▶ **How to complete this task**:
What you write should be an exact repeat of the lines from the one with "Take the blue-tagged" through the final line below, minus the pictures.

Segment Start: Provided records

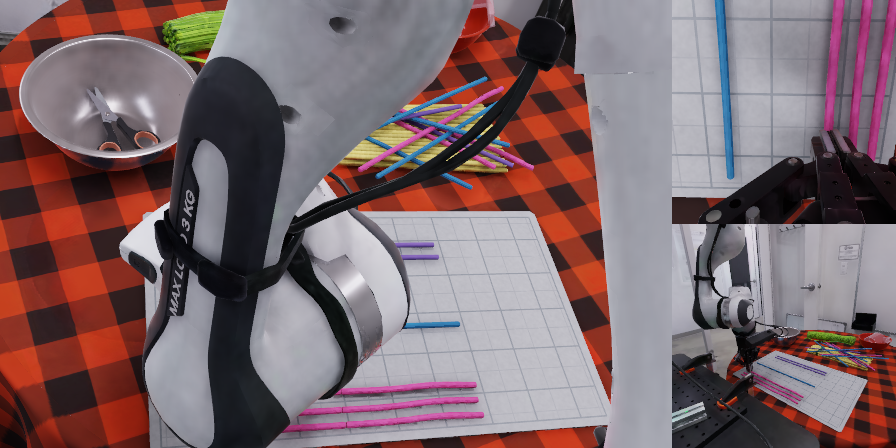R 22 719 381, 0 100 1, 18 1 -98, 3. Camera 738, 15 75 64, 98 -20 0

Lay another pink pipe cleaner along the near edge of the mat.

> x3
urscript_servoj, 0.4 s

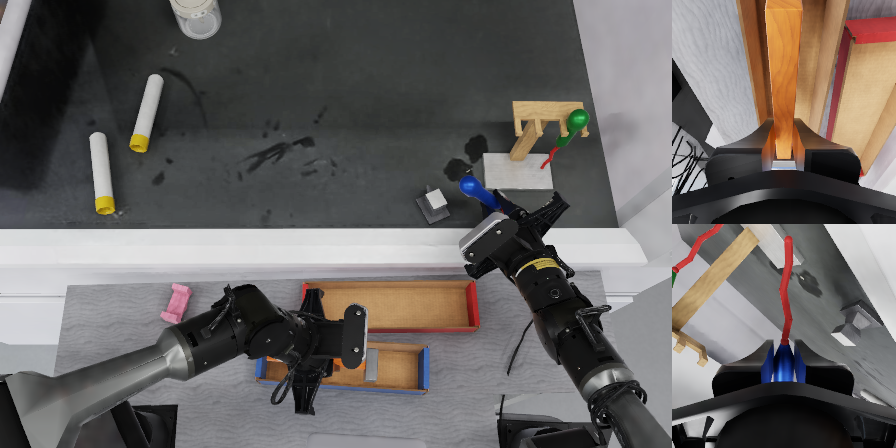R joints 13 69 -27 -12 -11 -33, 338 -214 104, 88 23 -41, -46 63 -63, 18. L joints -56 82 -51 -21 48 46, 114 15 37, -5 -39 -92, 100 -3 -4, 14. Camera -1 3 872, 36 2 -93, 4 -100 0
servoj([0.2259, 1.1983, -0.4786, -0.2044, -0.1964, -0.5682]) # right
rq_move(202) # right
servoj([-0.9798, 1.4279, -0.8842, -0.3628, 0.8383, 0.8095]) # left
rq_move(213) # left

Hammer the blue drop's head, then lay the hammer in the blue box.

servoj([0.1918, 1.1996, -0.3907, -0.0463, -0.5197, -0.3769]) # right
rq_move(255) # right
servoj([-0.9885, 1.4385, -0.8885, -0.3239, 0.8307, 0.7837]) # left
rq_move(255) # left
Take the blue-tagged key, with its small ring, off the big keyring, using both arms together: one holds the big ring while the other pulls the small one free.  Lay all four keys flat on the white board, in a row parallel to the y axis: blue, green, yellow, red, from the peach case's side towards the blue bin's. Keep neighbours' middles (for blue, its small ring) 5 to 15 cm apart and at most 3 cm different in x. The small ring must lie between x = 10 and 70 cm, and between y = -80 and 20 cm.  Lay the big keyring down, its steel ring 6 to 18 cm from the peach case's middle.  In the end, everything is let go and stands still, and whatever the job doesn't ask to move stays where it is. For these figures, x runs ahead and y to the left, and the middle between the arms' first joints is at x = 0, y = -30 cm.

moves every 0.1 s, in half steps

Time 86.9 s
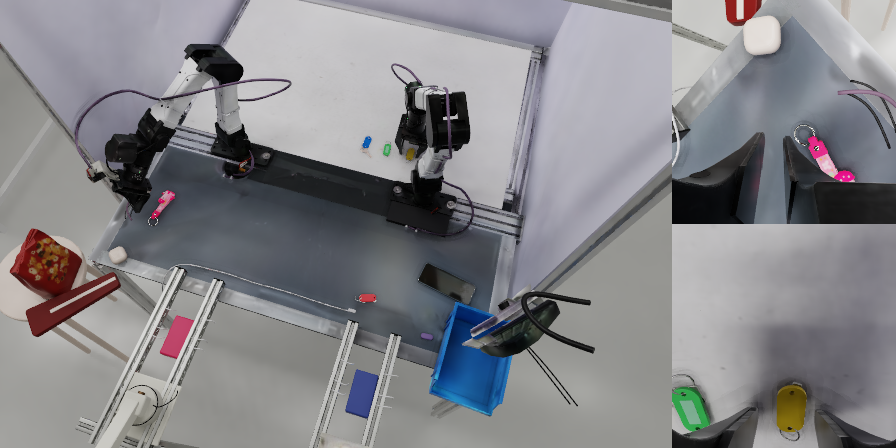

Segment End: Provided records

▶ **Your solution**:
Take the blue-tagged key, with its small ring, off the big keyring, using both arms together: one holds the big ring while the other pulls the small one free.  Lay all four keys flat on the white board, in a row parallel to the y axis: blue, green, yellow, red, from the peach case's side towards the blue bin's. Keep neighbours' middles (for blue, its small ring) 5 to 15 cm apart and at most 3 cm different in x. The small ring must lie between x = 10 and 70 cm, and between y = -80 and 20 cm.  Lay the big keyring down, its steel ring 6 to 18 cm from the peach case's middle.  In the end, everything is let go and stands still, and whatever the job doesn't ask to move stays where it is. For these figures, x runs ahead and y to the left, and the middle between the arms' first joints is at x = 0, y = -30 cm.

moves every 0.1 s, in half steps

Time 86.9 s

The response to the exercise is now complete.